Algumas obras ficam fora do procedimento simplificado
A legislação estabelece seis situações que impedem o uso do licenciamento autodeclaratório. Não entram no Alvará Imediato obras que necessitem de:
- licenciamento ambiental;
- aprovação do Corpo de Bombeiros;
- aprovação da Vigilância Sanitária;
- aprovação do órgão gestor de trânsito.
Também ficam fora imóveis situados em área de risco classificada pelo Plano Diretor e imóveis tombados ou em processo de tombamento. Nesses casos, a LC nº 193 determina a aplicação do rito próprio do Código de Obras.
Esse corte é particularmente relevante para a categoria 3. Uma edificação comercial ou de serviços pode estar incluída nessa classificação do Código de Obras e, ao mesmo tempo, necessitar de uma das aprovações listadas acima. Nessa situação, a exigência adicional retira a obra do procedimento autodeclaratório.
Emissão rápida não significa dispensa das regras urbanísticas
O projeto precisa obedecer ao zoneamento e à categoria de uso, além de parâmetros como taxa de ocupação, taxa de permeabilidade, coeficiente de aproveitamento, recuos, acessibilidade, acesso de veículos e estacionamento. Essas exigências estão expressamente mantidas para os projetos abrangidos pelo licenciamento urbanístico.
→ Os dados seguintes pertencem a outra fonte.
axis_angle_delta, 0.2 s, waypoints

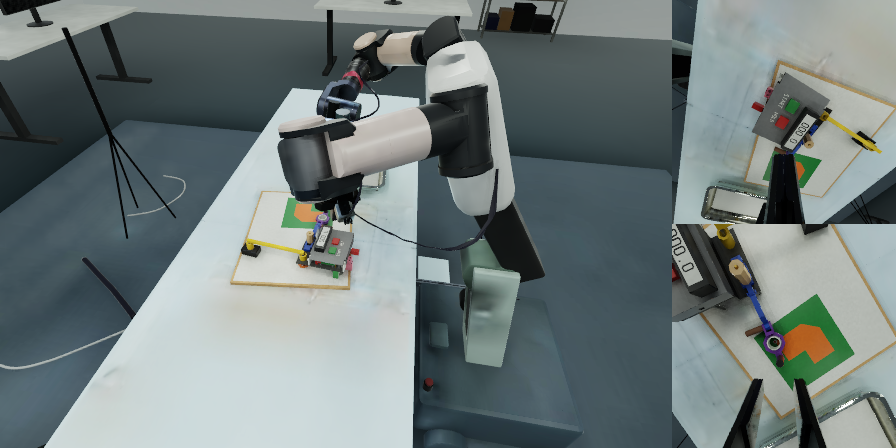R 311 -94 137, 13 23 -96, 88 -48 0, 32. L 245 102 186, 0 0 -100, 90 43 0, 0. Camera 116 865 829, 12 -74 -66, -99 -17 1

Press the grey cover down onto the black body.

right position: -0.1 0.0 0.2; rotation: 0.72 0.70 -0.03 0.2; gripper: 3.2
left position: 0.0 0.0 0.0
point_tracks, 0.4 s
Antes de concluir a solicitação, o usuário aceita termos pelos quais declara a veracidade e autenticidade das informações e documentos apresentados. O manual também registra compromissos relacionados ao manejo de resíduos da obra e às normas de acessibilidade aplicáveis.
O caráter “imediato” está, portanto, na simplificação do licenciamento inicial. Ele não representa autorização para construir fora dos parâmetros declarados.
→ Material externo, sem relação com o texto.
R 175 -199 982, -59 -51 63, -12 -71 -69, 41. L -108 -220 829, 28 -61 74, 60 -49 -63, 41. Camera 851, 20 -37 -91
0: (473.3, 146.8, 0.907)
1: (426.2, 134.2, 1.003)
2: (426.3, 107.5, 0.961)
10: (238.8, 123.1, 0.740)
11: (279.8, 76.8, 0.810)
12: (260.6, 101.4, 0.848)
Fiscalização pode levar à cassação do alvará
As obras licenciadas pelo procedimento autodeclaratório permanecem sujeitas à fiscalização dos Auditores Fiscais de Obras e Urbanismo. Se houver diferença entre o projeto aprovado e aquilo que foi executado, ou descumprimento da legislação, a Prefeitura pode adotar medidas administrativas e judiciais contra proprietário, possuidor e responsáveis técnicos.
A LC nº 193 prevê intimação para adequação do imóvel, com prazo de 15 dias nas condições estabelecidas pela norma, além da possibilidade de cassação do alvará. Se a adequação for impossível, a lei prevê ainda procedimento para demolição e outras providências cabíveis.
Declarações falsas ou omissões relevantes também produzem consequências próprias. A lei autoriza, entre outras medidas, comunicação aos conselhos profissionais quando a irregularidade envolver a atuação do responsável técnico.
Alvará vale por um ano; Habite-se vem depois
O Alvará de Licença para Construção obtido pelo modelo autodeclaratório tem validade de um ano. A lei permite renovações por iguais períodos, sucessivamente, desde que sejam atendidas as condições estabelecidas pelo Código de Obras.
A licença para construir não substitui o Termo de Habite-se. Depois da conclusão da obra, esse documento segue o procedimento previsto no Código de Obras. Se a construção tiver sido executada em desacordo com o projeto aprovado, a LC nº 193 prevê o indeferimento do requerimento de Habite-se e a necessidade de providenciar a aprovação de novo projeto.
Pagamento do DAM libera a emissão do alvará no sistema
Depois de preencher os campos, anexar os documentos e aceitar as declarações de responsabilidade, o solicitante salva o pedido no Portal do Cidadão. O tipo de licença informado no sistema deve corresponder aos padrões da construção e às regras tributárias municipais.
O manual estabelece uma sequência objetiva para a etapa final: após o pagamento do DAM, o usuário acessa a solicitação e seleciona “Emitir Alvará”. O documento pode então ser baixado e impresso e deve permanecer exposto no local da obra.
A Prefeitura mantém o Manual do Alvará Imediato com as telas e orientações do sistema. A legislação aplicável pode ser consultada na página oficial do Código de Obras e Edificações, que atualmente reúne a Lei Complementar nº 48/2018 e a Lei Complementar nº 193/2022.